We manually examined the n-gram analysis results (e.g. 2, 3, 4, and 5 g) to search for meaningful word combinations for improving texting mining results interpretation. Frequent meaningful word combinations of these n-grams included “migraine go away” (739), “bad/worst migraine ever,” “give me a migraine” (1632), “wake up with a migraine” (1559), “i have the bad/worst migraine” (1144), “this migraine is killing me” (566), and “give me a fucking migraine” (310).

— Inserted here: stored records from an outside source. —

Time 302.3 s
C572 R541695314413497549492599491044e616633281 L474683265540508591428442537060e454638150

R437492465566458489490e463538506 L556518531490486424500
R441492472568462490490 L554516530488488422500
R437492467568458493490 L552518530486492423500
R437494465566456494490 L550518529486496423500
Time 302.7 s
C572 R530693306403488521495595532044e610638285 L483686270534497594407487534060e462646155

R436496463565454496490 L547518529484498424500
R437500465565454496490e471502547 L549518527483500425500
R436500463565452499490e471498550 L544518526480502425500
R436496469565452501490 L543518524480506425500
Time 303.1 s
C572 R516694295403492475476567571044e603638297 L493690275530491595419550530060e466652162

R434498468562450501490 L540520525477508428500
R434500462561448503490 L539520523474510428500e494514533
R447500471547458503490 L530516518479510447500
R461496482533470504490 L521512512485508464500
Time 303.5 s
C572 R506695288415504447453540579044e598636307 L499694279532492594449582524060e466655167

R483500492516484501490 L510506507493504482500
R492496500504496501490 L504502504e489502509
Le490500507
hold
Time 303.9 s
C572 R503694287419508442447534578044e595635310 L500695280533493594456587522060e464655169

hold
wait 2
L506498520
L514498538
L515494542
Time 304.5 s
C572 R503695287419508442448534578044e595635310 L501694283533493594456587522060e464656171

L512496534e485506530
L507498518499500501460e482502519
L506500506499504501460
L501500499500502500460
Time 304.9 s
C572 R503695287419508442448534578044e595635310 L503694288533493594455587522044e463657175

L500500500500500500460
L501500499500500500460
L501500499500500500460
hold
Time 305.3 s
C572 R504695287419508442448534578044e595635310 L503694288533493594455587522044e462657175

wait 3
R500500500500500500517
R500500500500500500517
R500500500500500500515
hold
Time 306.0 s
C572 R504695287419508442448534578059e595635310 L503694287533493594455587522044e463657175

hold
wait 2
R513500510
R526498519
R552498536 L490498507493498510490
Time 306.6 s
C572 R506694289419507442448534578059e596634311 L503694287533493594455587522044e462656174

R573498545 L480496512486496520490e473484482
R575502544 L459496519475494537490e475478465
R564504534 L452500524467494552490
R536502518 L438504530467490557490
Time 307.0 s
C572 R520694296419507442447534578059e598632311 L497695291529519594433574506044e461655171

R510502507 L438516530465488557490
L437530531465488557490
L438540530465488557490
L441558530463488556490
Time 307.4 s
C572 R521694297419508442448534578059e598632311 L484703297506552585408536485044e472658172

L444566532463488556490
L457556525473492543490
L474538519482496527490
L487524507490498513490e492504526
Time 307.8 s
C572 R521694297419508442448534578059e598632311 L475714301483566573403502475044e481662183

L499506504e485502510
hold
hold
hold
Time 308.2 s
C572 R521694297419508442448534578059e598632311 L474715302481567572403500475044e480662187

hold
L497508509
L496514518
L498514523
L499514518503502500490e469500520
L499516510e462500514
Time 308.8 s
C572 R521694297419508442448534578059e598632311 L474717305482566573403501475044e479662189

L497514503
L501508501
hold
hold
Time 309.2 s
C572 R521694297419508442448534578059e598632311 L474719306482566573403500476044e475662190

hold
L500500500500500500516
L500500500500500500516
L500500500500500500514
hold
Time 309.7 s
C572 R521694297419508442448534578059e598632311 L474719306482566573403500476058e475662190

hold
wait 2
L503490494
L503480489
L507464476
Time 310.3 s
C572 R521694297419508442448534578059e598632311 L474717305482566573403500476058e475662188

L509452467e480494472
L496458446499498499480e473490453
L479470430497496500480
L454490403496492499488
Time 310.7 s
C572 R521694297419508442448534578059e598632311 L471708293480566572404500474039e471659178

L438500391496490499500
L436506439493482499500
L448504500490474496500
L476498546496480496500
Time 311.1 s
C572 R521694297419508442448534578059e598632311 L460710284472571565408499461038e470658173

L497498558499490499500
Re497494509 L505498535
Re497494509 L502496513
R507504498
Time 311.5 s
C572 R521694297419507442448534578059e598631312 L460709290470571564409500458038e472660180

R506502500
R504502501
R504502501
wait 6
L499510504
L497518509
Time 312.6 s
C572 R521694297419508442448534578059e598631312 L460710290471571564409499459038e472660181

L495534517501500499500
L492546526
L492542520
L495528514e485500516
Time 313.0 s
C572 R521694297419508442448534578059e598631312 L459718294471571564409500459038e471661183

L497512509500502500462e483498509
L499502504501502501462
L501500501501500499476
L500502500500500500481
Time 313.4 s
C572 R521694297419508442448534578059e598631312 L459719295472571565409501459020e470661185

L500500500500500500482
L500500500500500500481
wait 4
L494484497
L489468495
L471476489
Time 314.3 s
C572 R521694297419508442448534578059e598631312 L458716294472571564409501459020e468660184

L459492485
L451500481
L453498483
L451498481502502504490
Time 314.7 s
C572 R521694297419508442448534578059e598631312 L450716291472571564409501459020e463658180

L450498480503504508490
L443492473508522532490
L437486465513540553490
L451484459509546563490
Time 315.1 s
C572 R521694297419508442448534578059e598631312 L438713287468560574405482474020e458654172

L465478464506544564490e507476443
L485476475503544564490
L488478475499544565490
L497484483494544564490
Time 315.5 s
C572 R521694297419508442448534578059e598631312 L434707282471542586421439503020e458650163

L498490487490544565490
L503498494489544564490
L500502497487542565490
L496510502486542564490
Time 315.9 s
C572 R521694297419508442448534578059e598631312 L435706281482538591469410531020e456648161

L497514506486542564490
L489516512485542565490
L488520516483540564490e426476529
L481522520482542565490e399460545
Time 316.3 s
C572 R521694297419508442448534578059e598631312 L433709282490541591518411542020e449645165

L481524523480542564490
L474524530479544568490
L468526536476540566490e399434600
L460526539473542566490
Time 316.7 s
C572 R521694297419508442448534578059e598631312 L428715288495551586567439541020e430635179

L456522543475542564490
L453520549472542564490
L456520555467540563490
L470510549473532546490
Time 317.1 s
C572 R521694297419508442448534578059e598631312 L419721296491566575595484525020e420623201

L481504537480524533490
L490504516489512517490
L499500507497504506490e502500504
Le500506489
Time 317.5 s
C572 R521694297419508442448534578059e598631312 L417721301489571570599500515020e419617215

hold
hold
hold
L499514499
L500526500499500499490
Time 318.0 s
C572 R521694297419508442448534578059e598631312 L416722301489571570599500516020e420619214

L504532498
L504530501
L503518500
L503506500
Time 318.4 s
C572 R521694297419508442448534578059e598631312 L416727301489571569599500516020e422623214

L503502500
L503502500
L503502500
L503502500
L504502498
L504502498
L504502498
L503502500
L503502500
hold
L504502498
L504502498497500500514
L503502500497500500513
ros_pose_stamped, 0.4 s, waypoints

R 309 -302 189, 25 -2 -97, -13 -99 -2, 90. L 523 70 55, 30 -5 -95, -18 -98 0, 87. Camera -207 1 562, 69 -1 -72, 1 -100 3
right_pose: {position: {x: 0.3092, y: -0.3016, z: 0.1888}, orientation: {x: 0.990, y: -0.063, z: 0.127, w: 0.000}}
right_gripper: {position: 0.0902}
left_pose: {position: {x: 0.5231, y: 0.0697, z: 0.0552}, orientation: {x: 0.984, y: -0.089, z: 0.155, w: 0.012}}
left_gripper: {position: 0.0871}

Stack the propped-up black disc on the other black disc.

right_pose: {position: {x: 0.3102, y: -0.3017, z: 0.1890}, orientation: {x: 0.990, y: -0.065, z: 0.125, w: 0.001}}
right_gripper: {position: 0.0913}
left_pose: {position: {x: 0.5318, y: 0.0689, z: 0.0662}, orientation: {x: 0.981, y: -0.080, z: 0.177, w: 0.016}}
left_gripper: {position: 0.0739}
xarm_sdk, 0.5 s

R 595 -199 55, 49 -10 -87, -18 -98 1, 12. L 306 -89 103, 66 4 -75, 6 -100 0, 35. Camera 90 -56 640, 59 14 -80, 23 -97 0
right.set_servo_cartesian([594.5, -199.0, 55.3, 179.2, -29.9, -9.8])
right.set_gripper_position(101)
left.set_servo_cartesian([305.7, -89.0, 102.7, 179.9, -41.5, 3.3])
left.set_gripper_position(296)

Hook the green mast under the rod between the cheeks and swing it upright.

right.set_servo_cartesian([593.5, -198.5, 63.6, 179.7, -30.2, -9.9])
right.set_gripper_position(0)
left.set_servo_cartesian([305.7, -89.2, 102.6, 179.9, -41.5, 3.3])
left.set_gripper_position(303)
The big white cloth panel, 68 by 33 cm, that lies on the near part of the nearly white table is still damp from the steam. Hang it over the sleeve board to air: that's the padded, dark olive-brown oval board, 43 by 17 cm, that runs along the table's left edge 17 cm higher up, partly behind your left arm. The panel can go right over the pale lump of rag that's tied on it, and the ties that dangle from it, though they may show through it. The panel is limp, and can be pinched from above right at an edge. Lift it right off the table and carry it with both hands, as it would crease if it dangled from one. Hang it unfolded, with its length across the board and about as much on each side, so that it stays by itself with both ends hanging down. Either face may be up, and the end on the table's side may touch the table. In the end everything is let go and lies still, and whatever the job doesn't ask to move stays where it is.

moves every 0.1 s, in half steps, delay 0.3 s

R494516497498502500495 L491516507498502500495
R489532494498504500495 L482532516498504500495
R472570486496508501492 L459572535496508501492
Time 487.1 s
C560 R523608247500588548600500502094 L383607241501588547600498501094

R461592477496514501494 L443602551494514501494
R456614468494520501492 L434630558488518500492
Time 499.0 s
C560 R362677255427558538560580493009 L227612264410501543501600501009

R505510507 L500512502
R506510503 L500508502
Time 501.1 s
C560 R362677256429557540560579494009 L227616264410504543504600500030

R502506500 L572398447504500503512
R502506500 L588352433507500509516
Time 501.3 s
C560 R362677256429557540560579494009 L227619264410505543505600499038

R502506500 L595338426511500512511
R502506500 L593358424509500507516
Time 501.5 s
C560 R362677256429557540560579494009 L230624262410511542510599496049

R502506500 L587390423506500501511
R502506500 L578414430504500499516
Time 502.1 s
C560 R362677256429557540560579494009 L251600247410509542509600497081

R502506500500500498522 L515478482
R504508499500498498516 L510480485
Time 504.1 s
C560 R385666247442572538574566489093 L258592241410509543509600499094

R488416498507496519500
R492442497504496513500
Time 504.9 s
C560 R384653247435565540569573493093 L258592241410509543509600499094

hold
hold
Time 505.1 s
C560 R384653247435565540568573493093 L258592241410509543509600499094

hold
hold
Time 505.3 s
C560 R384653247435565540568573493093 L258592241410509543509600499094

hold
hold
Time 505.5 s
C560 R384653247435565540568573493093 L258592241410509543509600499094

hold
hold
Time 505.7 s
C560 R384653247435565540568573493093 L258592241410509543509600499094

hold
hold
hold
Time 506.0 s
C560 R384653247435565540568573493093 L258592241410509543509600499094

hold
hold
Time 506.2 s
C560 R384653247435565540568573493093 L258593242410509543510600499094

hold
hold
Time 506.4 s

To help audiences to better understand the context of these individual words and n-gram word combinations, we selectively report some highly frequent complete tweet sentences for demonstration purposes (Online Supplemental Content).

Topic modeling

To examine if the individuals’ tweets could be categorized into similar subtypes, we conducted topic modeling analyses. We applied LDA fitted by variational expectation maximization algorithm to explore word distributions into several different topics. We expected to see these data-driven clustered topics show dissimilarity from each other and reveal potential topic logic patterns (e.g. treatment vs. symptoms vs. sales vs. cursing). Unfortunately, we failed to find well-centralized and separated topics among these clusters, which might be caused by the miscellaneous nature of text data. Supervised learning guided by clinical theories or questions may be a better alternative approach for further analyses.